Henrik Verder (born 1942) is a pediatrician and the inventor of the INSURE (Intubation Surfactant Extubation) and LISA (Less Invasive Surfactant Administration) methods combined with nasal CPAP (Continuous Positive Airway Pressure). In 1989 he used this pioneering method to successfully treat the first premature infant with severe RDS. Verder is a significant researcher within the field of paediatrics, with more than 50 publications and over 500 citations.

==Biography==

Verder received his medical degree from Copenhagen University in 1968 and went on to specialise in paediatrics in 1978, concentrating on prenatal determination of lung maturity and prevention of RDS (Infant Respiratory Distress Syndrome).

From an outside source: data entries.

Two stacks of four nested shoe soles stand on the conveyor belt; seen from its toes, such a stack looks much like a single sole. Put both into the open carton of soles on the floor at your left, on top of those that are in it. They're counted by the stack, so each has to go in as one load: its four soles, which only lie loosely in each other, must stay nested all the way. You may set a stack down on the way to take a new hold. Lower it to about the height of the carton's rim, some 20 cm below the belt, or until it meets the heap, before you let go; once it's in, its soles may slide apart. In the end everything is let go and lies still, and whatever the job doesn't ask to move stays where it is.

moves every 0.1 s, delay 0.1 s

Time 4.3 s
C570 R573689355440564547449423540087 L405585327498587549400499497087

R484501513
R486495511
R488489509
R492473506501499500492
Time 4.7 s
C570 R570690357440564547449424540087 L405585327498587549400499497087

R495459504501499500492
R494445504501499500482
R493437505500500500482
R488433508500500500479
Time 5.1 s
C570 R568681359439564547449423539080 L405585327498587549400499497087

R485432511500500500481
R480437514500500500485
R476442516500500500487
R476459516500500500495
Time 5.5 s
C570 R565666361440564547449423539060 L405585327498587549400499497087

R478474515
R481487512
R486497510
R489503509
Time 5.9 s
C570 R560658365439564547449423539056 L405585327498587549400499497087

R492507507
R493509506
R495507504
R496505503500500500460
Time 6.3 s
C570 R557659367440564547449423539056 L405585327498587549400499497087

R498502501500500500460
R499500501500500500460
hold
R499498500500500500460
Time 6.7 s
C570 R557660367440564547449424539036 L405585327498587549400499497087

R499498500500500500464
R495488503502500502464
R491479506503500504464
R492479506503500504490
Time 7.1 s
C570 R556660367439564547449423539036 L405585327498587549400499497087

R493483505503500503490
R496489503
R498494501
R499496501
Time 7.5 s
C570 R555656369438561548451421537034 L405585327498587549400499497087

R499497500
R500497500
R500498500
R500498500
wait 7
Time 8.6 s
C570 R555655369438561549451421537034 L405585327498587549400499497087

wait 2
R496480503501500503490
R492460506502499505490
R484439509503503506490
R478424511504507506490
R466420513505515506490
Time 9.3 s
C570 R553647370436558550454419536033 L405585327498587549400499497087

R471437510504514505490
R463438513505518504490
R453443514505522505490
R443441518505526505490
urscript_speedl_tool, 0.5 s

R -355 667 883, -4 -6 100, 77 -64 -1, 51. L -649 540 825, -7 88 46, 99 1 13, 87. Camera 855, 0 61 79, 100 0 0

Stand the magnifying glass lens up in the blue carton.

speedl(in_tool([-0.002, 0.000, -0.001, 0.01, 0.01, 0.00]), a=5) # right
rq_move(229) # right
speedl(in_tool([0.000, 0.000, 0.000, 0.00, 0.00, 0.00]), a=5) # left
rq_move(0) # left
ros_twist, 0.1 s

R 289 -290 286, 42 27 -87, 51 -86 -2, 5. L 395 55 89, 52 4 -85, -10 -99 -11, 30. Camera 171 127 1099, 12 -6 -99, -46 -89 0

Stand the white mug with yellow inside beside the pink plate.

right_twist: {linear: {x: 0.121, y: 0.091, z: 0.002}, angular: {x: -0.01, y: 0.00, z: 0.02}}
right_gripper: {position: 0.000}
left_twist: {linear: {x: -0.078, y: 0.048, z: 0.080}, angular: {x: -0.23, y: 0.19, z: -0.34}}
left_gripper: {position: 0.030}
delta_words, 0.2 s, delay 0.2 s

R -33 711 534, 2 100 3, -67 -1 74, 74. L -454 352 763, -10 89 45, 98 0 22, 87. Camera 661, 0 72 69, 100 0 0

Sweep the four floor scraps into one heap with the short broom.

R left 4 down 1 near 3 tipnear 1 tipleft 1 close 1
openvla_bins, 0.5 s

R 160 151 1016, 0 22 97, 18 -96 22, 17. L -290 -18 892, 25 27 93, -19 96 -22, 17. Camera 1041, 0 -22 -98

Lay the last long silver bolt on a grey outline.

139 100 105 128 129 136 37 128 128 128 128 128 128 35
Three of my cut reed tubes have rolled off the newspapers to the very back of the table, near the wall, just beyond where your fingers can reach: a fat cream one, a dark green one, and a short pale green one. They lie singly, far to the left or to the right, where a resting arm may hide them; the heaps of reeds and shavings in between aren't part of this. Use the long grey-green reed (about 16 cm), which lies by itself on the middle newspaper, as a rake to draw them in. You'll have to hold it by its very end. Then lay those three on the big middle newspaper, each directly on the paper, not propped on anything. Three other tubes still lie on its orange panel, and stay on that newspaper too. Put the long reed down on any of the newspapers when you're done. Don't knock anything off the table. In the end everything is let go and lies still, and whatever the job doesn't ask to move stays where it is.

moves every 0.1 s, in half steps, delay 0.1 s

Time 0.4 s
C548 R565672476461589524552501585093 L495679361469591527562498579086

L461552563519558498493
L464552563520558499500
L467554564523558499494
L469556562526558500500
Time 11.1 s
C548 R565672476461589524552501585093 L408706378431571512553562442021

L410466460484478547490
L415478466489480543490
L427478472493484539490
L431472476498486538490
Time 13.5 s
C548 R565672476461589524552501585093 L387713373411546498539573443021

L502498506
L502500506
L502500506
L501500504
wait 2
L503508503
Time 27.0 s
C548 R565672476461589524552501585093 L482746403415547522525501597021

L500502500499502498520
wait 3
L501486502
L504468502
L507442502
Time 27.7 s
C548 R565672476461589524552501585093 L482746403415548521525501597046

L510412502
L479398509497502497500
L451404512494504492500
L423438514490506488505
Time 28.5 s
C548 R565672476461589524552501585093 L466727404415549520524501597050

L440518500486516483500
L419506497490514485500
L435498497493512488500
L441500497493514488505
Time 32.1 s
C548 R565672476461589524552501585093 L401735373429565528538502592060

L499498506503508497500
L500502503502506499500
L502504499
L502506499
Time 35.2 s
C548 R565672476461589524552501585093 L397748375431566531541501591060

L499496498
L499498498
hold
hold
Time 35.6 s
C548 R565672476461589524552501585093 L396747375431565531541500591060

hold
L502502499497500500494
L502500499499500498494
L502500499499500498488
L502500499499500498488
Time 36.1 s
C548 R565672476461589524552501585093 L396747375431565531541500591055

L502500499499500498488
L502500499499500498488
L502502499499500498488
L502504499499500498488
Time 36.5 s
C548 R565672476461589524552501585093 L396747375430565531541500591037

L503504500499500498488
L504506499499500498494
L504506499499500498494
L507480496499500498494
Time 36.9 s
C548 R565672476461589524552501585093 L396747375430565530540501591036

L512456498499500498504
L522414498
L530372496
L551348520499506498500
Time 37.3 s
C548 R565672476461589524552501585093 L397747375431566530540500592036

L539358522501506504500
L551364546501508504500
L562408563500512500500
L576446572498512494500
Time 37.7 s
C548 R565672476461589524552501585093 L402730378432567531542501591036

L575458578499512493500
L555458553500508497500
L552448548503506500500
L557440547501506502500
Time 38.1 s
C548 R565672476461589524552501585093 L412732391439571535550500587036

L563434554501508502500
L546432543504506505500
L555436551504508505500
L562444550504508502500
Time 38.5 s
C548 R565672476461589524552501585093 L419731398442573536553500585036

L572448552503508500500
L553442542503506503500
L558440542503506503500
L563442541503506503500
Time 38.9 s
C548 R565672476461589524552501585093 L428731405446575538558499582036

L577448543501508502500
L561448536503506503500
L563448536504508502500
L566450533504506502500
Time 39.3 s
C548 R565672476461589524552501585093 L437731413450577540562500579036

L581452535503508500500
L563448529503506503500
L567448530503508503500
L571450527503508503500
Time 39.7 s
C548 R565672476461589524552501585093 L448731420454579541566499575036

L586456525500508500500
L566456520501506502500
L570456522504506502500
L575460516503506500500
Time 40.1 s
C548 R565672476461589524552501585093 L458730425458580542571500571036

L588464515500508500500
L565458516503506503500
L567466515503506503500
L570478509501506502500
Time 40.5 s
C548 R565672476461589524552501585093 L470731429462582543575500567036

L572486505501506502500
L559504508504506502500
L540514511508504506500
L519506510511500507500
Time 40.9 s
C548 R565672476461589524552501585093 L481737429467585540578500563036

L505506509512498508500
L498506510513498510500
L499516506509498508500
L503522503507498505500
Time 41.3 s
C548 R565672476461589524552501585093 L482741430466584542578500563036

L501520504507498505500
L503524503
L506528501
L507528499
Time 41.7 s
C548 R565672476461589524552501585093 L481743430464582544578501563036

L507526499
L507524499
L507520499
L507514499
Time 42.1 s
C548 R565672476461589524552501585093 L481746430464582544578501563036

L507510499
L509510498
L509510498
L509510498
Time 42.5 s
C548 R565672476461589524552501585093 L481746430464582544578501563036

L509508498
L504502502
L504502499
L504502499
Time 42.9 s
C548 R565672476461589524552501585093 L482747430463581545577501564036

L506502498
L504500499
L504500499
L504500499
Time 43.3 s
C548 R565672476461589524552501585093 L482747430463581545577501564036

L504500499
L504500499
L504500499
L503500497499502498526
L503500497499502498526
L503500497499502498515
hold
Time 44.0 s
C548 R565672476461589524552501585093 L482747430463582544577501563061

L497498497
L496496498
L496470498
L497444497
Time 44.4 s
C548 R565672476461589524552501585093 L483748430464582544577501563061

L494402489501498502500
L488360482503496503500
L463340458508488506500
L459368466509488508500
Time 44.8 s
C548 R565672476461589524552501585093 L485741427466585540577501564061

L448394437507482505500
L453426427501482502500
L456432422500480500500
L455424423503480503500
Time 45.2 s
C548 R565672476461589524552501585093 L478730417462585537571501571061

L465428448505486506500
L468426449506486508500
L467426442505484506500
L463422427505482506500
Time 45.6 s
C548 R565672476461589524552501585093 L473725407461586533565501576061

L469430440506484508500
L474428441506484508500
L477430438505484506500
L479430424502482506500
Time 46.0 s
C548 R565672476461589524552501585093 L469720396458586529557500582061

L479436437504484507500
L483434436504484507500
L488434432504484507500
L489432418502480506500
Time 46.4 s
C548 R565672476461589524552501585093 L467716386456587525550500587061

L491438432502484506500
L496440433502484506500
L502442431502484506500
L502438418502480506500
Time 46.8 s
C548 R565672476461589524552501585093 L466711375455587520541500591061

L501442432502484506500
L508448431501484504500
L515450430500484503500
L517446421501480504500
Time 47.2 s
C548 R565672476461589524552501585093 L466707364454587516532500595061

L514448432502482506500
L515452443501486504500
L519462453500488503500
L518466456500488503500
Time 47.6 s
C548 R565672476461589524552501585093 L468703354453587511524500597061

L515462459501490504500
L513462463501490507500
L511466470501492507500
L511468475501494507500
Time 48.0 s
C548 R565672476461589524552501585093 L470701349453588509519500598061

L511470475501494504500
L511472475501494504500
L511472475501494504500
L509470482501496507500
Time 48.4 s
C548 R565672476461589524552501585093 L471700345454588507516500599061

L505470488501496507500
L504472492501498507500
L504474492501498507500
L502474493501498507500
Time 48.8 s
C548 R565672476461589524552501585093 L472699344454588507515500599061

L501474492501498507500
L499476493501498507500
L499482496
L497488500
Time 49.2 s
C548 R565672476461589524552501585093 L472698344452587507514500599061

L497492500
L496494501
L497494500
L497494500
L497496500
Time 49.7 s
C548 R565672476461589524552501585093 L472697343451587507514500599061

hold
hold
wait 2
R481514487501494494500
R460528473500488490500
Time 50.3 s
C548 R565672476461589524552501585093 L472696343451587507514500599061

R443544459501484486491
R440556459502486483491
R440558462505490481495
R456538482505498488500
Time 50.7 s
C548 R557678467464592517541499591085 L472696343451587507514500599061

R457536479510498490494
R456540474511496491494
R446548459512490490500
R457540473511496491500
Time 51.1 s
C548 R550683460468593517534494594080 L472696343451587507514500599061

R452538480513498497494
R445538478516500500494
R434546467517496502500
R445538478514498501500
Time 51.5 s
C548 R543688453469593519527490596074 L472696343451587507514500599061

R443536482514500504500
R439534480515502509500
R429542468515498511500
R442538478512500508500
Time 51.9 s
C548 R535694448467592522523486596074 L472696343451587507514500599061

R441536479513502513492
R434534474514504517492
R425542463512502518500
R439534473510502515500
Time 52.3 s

In 1980 he was awarded his medical doctorate from Copenhagen University for his thesis on "Prenatal determination of lung maturity and prevention of RDS".

==Career==

In 1972 Verder began his associated professorship at Copenhagen University where he went on to become a Professor of Paediatrics and Neonatology. In 1989, at Holbaek Hospital, Verder was the first physician to successfully combine nasal CPAP and surfactant to treat an infant with severe RDS (28 weeks). This unique method was later named INSURE by Mats Blennow et al. The full method was first published in 1992 along with the first documentation of infants treated with surfactant via a small diameter tube. Egbert Herting has since described this method as 'Less Invasive Surfactant Administration (LISA)'. In addition surfactant administration via a laryngeal mask was described for the first time in 1992. The introduction of CPAP in the treatment of RDS more than halved the mortality rate of RDS – reducing mortality from an estimated 50% to 20%. CPAP, when combined with the use of surfactant (INSURE), halved the mortality rate once again, lowering it to approximately 10%. Early treatment of premature infants with RDS using the nasal CPAP and surfactant (INSURE) method is today considered the Global Gold standard of care.

Alongside his clinical achievements, Verder has also been actively involved in improving childcare and in 1975 he took the position of consultant for "Glostrup Observation Home" an institution for observation and treatment of neglected infants and toddlers. In 1998 Verder began working with Professor Bo Sun at Fudan University, Shanghai, to improve neonatal care across China. As a part of this initiative he has visited more than 50 hospitals across 25 provinces and given lectures on the prevention and treatment of RDS, nutrition of pre-term and newborn infants and mother child attachment. Alongside his contributions to Copenhagen University and his work in China, Verder also took the position of Co-chairman at Save the Children Denmark from 1990 to 1993. In this position, together with secretary-general Kristian Sørensen and lawyer Hanne Jensbo from Save the Children Denmark, he spearheaded the opening of Romanian orphanages after the fall of Ceaucescu in 1989. Verder was also involved in several initiatives, which supported the Romanian healthcare system. In 2011 Verder became a member of the steering committee of "The Family Center" directed by Dr. May Olofsson, Hvidovre University Hospital, Copenhagen. An organisation that treats infants and mothers suffering from sequelae, caused by alcohol and drug addiction during pregnancy.

==The INSURE Method==

Verder is the inventor and pioneer of the INSURE method, a very effective approach to managing preterm neonates with respiratory distress. The method itself has been shown to successfully decrease the use of mechanical ventilation and lower the incidence of bronchopulmonary dysplasia (BPD). The first randomised study on the INSURE method was published in 1994 and a second randomised study in infants less than 30 weeks gestation was published by the group in 1999. In the last 15 years Verder has worked with lung maturity diagnostics on gastric aspirates obtained at birth. By combining this diagnostic method with INSURE, Verder has worked to further improve the clinical outcome of RDS. The lung maturity tests used have been the microbubble test, lamellar body counts (LBC) and measurements of lecithin-sphingomyelin ratio (L/S) with chemometrics, involving a collaboration with Agnar Höskuldsson.